The collection of patient-reported outcomes (PROs) in routine clinical practice provides opportunities to “feed-forward” the patient’s perspective to his/her clinical team to inform planning and management. This data can also be aggregated to “feedback” population-level analytics that can inform treatment decision-making, predictive modeling, population-based care, and system-level quality improvement efforts.
Methods Aiding Interpretation and Acting on Results:
Three case studies demonstrate a number of system-level features which aid effective PRO interpretation: (1) feed-forward and feedback information flows; (2) score interpretation aids; (3) cascading measurement; (4) registry-enabled learning health care systems; and (5) the maturational development of information systems.
The case studies describe the developmental span of feed-forward PRO programs—from simple to mature applications.
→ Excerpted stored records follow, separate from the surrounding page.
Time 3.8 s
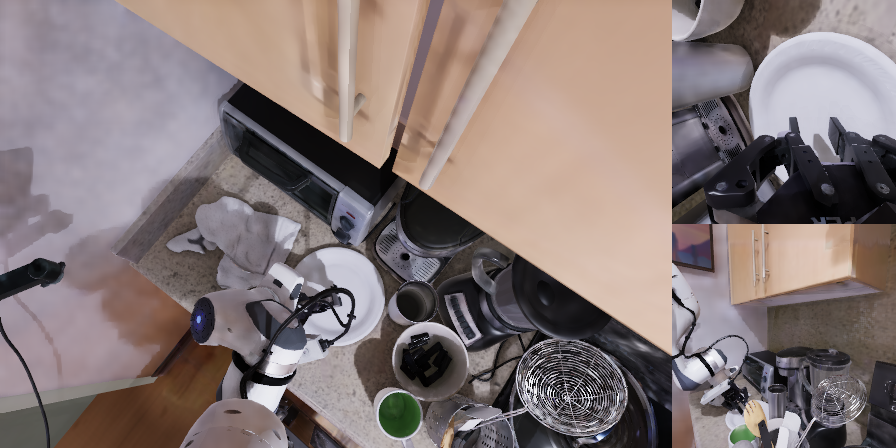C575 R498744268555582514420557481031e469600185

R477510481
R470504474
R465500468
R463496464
The Concord Hospital (CH) Multiple Sclerosis Neurobehavioral Clinic exemplifies a simple application in which PRO data are used before and during clinic visits by patients and clinicians to inform care. The Dartmouth-Hitchcock (D-H) Spine Center exemplifies a mature program which utilizes population-level analytics to provide decision support by predicting outcomes for different treatment options. The Swedish Rheumatology Quality (SRQ) Registry epitomizes an exceptional application which has spread to multiple systems across an entire country.
Feed-forward and feedback PRO information systems can better inform, involve, and support clinicians, patients and families, and allow health systems to monitor and improve system performance and population health outcomes. Ideal systems have the capability for multilevel analyses at patient, system, and population levels, and an information technology infrastructure that is linked to associated workflows and a supportive practice culture. As systems mature, they progress beyond the ability to describe and inform towards higher level capabilities including prediction and decision support. Finally, there is additional promise for the integration of patient-reported information that is adjusted (or weighted) by preferences and values to guide shared decision-making and inform individualized precision health care in the future.